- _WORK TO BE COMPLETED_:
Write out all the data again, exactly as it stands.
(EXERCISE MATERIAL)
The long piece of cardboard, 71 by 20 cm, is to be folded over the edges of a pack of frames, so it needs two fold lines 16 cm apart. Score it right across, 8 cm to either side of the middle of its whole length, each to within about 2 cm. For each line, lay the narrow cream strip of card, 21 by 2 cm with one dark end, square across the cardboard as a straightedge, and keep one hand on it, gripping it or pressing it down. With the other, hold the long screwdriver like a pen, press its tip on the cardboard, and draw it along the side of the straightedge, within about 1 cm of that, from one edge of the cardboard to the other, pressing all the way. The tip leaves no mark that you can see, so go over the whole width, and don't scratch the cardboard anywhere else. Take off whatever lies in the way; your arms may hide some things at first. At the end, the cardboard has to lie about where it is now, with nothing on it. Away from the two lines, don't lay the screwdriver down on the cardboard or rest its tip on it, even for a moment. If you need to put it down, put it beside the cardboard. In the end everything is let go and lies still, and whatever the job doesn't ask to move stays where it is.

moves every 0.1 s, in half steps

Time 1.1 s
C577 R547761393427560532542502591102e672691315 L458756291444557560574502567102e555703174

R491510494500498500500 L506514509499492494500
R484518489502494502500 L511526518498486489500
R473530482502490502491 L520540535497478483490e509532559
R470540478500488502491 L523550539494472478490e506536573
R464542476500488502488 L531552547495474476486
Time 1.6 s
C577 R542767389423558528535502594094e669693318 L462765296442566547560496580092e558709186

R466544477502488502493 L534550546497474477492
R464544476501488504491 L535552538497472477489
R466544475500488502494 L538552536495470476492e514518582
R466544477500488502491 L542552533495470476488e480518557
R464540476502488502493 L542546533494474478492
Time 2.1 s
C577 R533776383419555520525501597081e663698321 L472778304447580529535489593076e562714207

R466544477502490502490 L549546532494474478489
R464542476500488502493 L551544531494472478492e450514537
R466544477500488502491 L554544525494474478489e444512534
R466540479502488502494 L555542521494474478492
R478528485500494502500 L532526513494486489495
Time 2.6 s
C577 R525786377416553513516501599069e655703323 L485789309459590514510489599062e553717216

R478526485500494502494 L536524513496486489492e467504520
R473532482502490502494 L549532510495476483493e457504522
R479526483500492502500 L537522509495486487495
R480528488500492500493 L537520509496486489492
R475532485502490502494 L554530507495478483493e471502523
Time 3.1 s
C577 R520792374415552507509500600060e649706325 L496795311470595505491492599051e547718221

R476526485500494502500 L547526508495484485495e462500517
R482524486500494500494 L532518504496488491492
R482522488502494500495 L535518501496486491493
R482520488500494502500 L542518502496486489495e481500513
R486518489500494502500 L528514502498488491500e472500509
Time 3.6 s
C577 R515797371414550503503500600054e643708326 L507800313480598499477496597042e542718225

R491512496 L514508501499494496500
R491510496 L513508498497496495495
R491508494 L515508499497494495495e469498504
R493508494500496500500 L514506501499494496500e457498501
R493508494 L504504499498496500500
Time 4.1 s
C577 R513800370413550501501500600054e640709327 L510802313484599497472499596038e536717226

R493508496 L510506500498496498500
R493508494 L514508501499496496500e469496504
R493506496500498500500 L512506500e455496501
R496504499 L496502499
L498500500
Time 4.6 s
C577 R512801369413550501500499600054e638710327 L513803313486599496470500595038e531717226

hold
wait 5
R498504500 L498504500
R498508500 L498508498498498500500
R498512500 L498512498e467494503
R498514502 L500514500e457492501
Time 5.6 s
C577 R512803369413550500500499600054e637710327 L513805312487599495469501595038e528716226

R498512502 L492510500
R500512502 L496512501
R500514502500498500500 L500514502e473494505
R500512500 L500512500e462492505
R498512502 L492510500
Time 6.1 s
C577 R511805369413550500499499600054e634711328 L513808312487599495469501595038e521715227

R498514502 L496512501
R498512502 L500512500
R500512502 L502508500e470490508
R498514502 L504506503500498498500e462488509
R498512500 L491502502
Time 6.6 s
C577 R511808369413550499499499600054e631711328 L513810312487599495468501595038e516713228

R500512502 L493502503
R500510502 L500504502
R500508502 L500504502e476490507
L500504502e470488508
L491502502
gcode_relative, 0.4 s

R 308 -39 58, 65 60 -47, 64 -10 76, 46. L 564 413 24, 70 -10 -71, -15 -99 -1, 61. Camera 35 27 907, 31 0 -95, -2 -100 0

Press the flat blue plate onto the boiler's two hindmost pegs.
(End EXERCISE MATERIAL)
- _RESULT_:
The long piece of cardboard, 71 by 20 cm, is to be folded over the edges of a pack of frames, so it needs two fold lines 16 cm apart. Score it right across, 8 cm to either side of the middle of its whole length, each to within about 2 cm. For each line, lay the narrow cream strip of card, 21 by 2 cm with one dark end, square across the cardboard as a straightedge, and keep one hand on it, gripping it or pressing it down. With the other, hold the long screwdriver like a pen, press its tip on the cardboard, and draw it along the side of the straightedge, within about 1 cm of that, from one edge of the cardboard to the other, pressing all the way. The tip leaves no mark that you can see, so go over the whole width, and don't scratch the cardboard anywhere else. Take off whatever lies in the way; your arms may hide some things at first. At the end, the cardboard has to lie about where it is now, with nothing on it. Away from the two lines, don't lay the screwdriver down on the cardboard or rest its tip on it, even for a moment. If you need to put it down, put it beside the cardboard. In the end everything is let go and lies still, and whatever the job doesn't ask to move stays where it is.

moves every 0.1 s, in half steps

Time 1.1 s
C577 R547761393427560532542502591102e672691315 L458756291444557560574502567102e555703174

R491510494500498500500 L506514509499492494500
R484518489502494502500 L511526518498486489500
R473530482502490502491 L520540535497478483490e509532559
R470540478500488502491 L523550539494472478490e506536573
R464542476500488502488 L531552547495474476486
Time 1.6 s
C577 R542767389423558528535502594094e669693318 L462765296442566547560496580092e558709186

R466544477502488502493 L534550546497474477492
R464544476501488504491 L535552538497472477489
R466544475500488502494 L538552536495470476492e514518582
R466544477500488502491 L542552533495470476488e480518557
R464540476502488502493 L542546533494474478492
Time 2.1 s
C577 R533776383419555520525501597081e663698321 L472778304447580529535489593076e562714207

R466544477502490502490 L549546532494474478489
R464542476500488502493 L551544531494472478492e450514537
R466544477500488502491 L554544525494474478489e444512534
R466540479502488502494 L555542521494474478492
R478528485500494502500 L532526513494486489495
Time 2.6 s
C577 R525786377416553513516501599069e655703323 L485789309459590514510489599062e553717216

R478526485500494502494 L536524513496486489492e467504520
R473532482502490502494 L549532510495476483493e457504522
R479526483500492502500 L537522509495486487495
R480528488500492500493 L537520509496486489492
R475532485502490502494 L554530507495478483493e471502523
Time 3.1 s
C577 R520792374415552507509500600060e649706325 L496795311470595505491492599051e547718221

R476526485500494502500 L547526508495484485495e462500517
R482524486500494500494 L532518504496488491492
R482522488502494500495 L535518501496486491493
R482520488500494502500 L542518502496486489495e481500513
R486518489500494502500 L528514502498488491500e472500509
Time 3.6 s
C577 R515797371414550503503500600054e643708326 L507800313480598499477496597042e542718225

R491512496 L514508501499494496500
R491510496 L513508498497496495495
R491508494 L515508499497494495495e469498504
R493508494500496500500 L514506501499494496500e457498501
R493508494 L504504499498496500500
Time 4.1 s
C577 R513800370413550501501500600054e640709327 L510802313484599497472499596038e536717226

R493508496 L510506500498496498500
R493508494 L514508501499496496500e469496504
R493506496500498500500 L512506500e455496501
R496504499 L496502499
L498500500
Time 4.6 s
C577 R512801369413550501500499600054e638710327 L513803313486599496470500595038e531717226

hold
wait 5
R498504500 L498504500
R498508500 L498508498498498500500
R498512500 L498512498e467494503
R498514502 L500514500e457492501
Time 5.6 s
C577 R512803369413550500500499600054e637710327 L513805312487599495469501595038e528716226

R498512502 L492510500
R500512502 L496512501
R500514502500498500500 L500514502e473494505
R500512500 L500512500e462492505
R498512502 L492510500
Time 6.1 s
C577 R511805369413550500499499600054e634711328 L513808312487599495469501595038e521715227

R498514502 L496512501
R498512502 L500512500
R500512502 L502508500e470490508
R498514502 L504506503500498498500e462488509
R498512500 L491502502
Time 6.6 s
C577 R511808369413550499499499600054e631711328 L513810312487599495468501595038e516713228

R500512502 L493502503
R500510502 L500504502
R500508502 L500504502e476490507
L500504502e470488508
L491502502
gcode_relative, 0.4 s

R 308 -39 58, 65 60 -47, 64 -10 76, 46. L 564 413 24, 70 -10 -71, -15 -99 -1, 61. Camera 35 27 907, 31 0 -95, -2 -100 0

Press the flat blue plate onto the boiler's two hindmost pegs.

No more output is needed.